In Cash v Secretary of State for Communities and Local Government [2012] EWHC 2908 (Admin) the appellant appealed to the High Court under section 289 of the Act against the decision of an inspector upholding two enforcement notices. The notices essentially alleged breaches of planning control by the change of the use of open land to use as a site for stationing mobile homes for human habitation. These had been let on six-month leases. One of the appellant’s grounds of appeal to the High Court was that the inspector’s approach to the service of the second of the two notices was flawed. On the evidence given, while the appellant had been properly served there was doubt as to whether the occupiers of the mobile homes had also been properly served.


The court found that the occupiers of the mobile homes had not been properly served with copies of the second enforcement notice. The judge then went on to consider whether the inspector had been entitled to conclude at the inquiry, as he did, that no substantial prejudice had been caused. He ruled that the inspector had been so entitled. There was ample evidence before him that no substantial prejudice had been suffered.

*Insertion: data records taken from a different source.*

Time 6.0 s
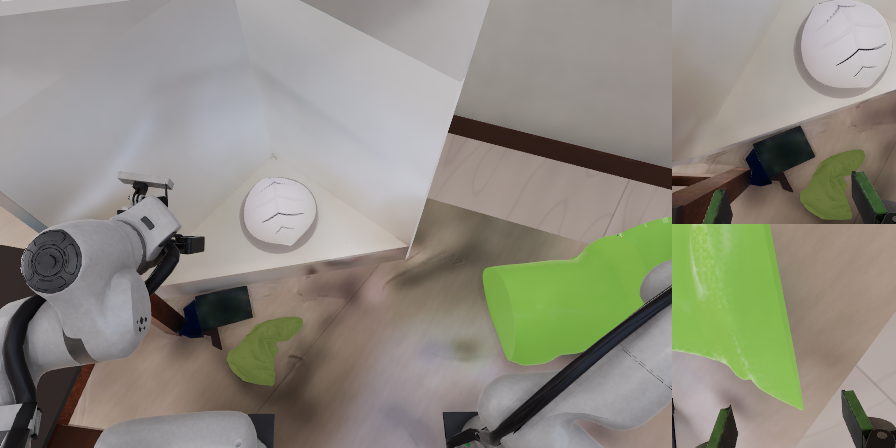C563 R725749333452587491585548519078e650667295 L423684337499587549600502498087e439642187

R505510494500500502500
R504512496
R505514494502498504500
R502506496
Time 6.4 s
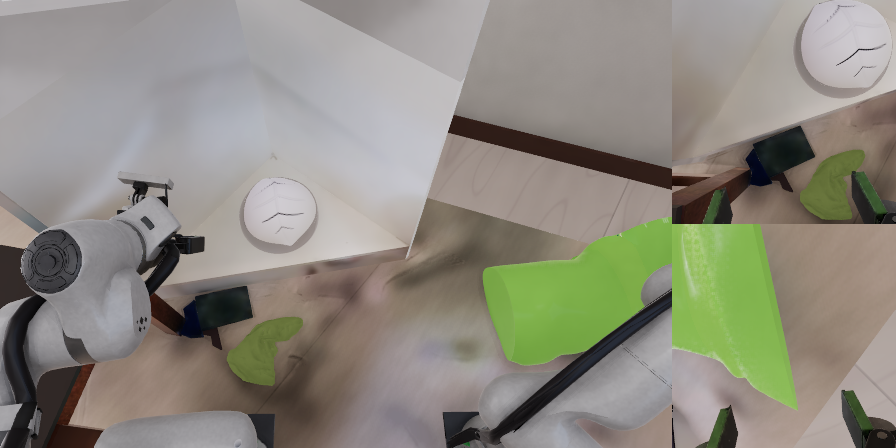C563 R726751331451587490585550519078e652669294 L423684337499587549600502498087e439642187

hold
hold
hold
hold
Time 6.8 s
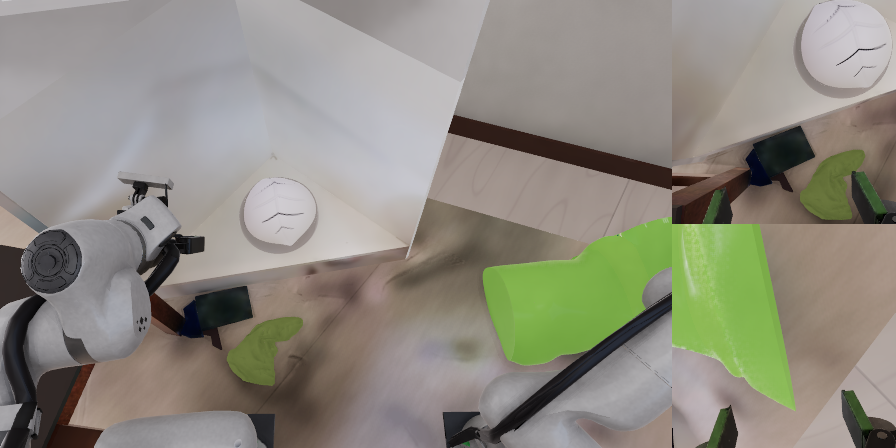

The appellant himself had acknowledged that all of the occupiers were aware that enforcement notices had been issued. The inquiry had been advertised as required by law. All of the occupiers who had wanted to attend had done so on the first day. Five were witnesses for the appellant, and the remainder were recognised by the inspector as interested parties and permitted to make representations. Finally, no occupier had come forward to complain, either directly or through the appellant, that he or she had suffered any prejudice by reason of the failure to serve the second enforcement notice effectively.